The project involves data extraction, cleaning, and analysis of at least two datasets, in conjunction with the academic lead who will do the same for at least one other dataset. The main tasks are as follows:

  • Cleaning the datasets.
  • Descriptive analysis.
  • Multivariate analysis.
  • Writing the academic outputs.
  • Presenting the findings at conferences and workshops, including to practioners (HR professionals, policy makers)

Beyond the internship, there will be voluntary opportunities for further outputs (e.g., blog posts) and presentations (subject to supervisor approval).

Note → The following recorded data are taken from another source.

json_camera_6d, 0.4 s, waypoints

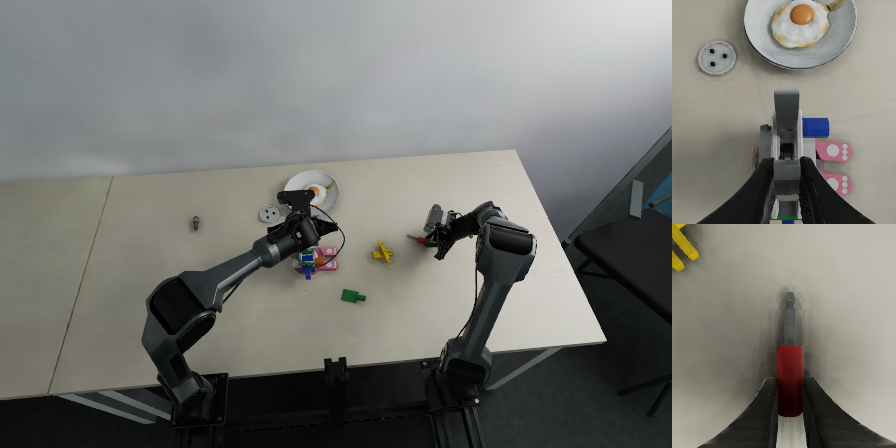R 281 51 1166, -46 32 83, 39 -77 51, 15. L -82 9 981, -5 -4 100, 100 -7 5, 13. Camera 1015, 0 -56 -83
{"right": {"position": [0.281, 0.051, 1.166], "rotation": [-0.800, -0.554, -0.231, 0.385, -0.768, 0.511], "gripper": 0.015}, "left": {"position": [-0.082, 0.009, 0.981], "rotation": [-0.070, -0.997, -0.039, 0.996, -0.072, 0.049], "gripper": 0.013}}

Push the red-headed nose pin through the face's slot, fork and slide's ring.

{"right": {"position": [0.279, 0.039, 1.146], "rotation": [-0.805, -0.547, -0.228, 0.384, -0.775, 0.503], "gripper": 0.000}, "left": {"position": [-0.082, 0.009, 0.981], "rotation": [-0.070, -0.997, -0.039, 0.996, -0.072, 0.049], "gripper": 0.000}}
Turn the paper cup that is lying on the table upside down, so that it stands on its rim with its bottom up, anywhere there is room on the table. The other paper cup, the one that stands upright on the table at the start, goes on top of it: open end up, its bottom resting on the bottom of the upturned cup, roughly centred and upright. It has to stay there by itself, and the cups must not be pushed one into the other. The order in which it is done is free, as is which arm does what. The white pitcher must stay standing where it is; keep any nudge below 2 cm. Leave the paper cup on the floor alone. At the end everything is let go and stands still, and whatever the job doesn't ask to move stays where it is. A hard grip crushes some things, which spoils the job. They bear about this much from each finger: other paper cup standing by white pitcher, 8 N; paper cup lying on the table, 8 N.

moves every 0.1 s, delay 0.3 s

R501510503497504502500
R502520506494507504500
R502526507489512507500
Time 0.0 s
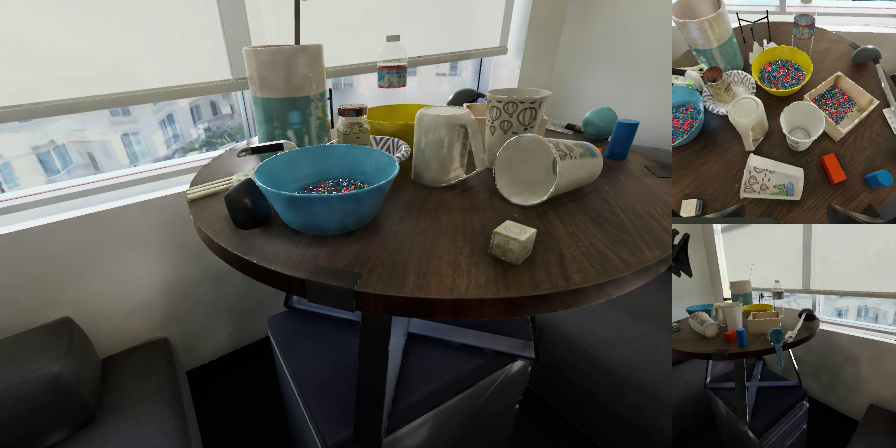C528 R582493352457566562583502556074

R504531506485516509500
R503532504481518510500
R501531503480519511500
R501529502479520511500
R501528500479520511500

To get a better understanding of the research area, read the following articles provide a good introduction:

  • Laurison, D. and Friedman, S. 2016. The Class Pay Gap in Higher Professional and Managerial Occupations. American Sociological Review 81(4), pp. 668–695. doi: https://doi.org/10.1177/0003122416653602.
  • Williams, M., Gifford, J. and Koumenta, M. 2025. Social Class Origin and Job Quality Among Higher Managerial and Professional Occupations in the United Kingdom. Sociology (forthcoming). doi: https://doi.org/10.1177/00380385251339592.
Anticipated Benefits for the Student

Through this internship, the student will develop the following doctoral-level research and transferable skills:

  • Possibly broader knowledge of an adjacent quantitative field.
  • Working with a new academic, as a part of a wider community in the Centre for Research in Equality and Diversity and the School of Business and Management at Queen Mary University of London.
  • An academic publication in a world-leading social science or human resource management journal.
  • Gain knowledge of a new and flexible surveys, which can be used to investigate many other research questions, especially in relation to work and employment.
Skills, Experience and Knowledge Requirements

Essential Requirements:

  • Interest in the subject matter.
  • Studying for a PhD using of quantitative methods (e.g., regression analysis).
  • Experience of managing large-scale datasets, especially survey data.

Desirable Requirements:

  • Proficient in the statistical software packages Stata or R.
  • Researching socio-economic background, or other ascribed characteristics (e.g., sex, ethnicity, disability) in relation to labour market outcomes (e.g., jobs, wages, etc.).
  • Ability to write and present for a practitioner audience.